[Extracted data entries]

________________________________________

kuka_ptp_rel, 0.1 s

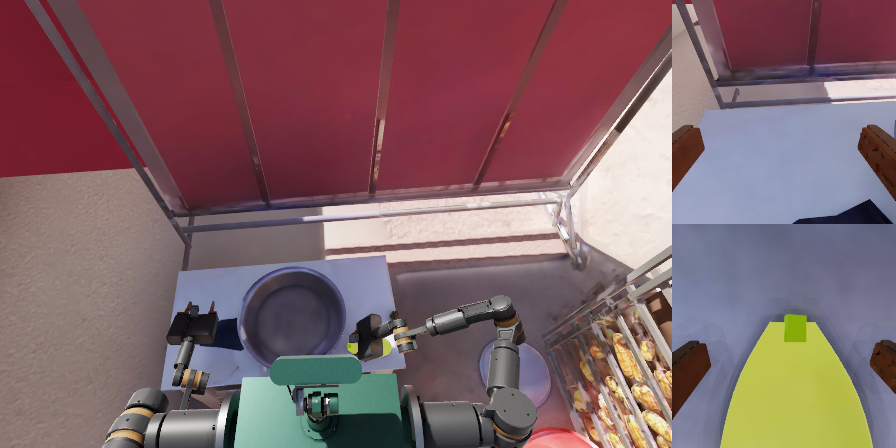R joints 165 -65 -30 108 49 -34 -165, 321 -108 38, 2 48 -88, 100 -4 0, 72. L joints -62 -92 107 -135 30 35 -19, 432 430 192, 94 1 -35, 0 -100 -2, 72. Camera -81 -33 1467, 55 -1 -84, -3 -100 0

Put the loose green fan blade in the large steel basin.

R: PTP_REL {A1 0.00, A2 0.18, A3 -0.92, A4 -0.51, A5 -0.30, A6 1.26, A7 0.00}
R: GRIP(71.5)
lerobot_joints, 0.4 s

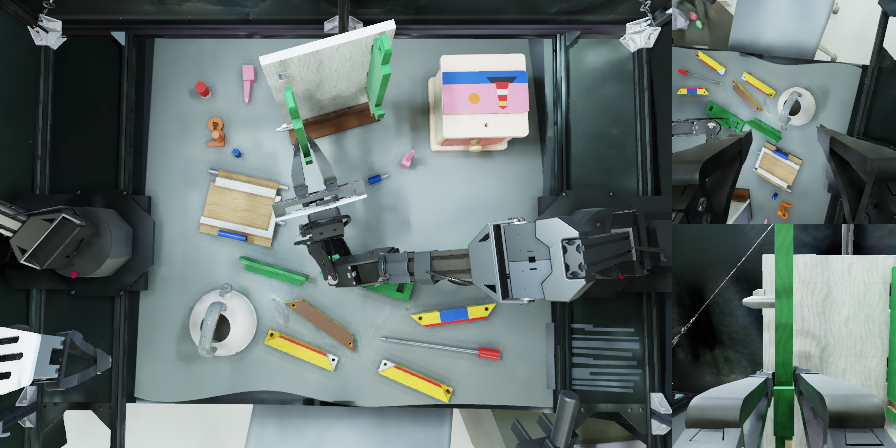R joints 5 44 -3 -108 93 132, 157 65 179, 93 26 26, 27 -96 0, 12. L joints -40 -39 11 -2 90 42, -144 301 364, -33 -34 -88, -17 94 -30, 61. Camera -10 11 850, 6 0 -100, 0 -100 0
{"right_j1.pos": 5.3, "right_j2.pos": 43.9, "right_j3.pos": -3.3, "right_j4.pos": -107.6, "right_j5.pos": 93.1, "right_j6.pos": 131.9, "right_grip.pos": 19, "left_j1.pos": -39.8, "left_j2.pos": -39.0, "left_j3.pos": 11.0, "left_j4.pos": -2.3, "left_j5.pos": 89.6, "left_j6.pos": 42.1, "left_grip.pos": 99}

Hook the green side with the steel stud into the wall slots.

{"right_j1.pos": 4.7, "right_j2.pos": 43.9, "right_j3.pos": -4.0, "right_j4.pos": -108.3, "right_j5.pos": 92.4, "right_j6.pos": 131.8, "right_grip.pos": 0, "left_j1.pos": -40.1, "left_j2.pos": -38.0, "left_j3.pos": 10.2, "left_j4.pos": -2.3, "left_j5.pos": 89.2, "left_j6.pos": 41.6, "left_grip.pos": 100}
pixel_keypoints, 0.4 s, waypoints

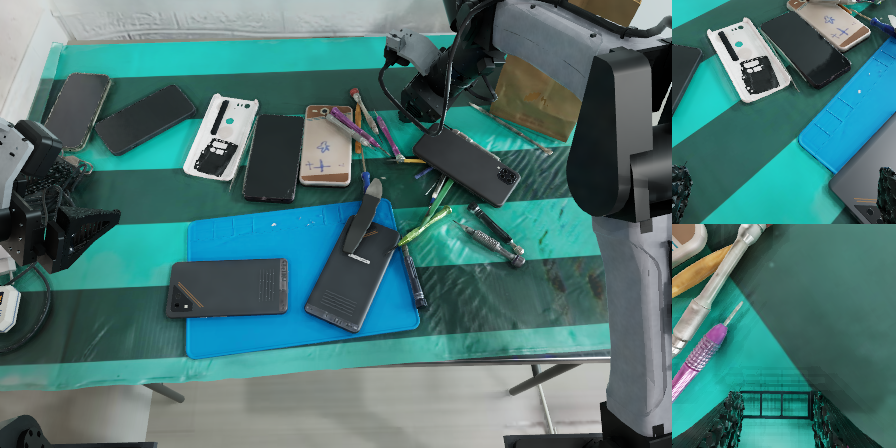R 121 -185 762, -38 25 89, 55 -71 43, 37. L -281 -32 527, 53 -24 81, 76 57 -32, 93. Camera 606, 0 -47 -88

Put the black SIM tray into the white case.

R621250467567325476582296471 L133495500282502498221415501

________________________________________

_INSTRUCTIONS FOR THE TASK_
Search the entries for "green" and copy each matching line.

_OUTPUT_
Put the loose green fan blade in the large steel basin.
Hook the green side with the steel stud into the wall slots.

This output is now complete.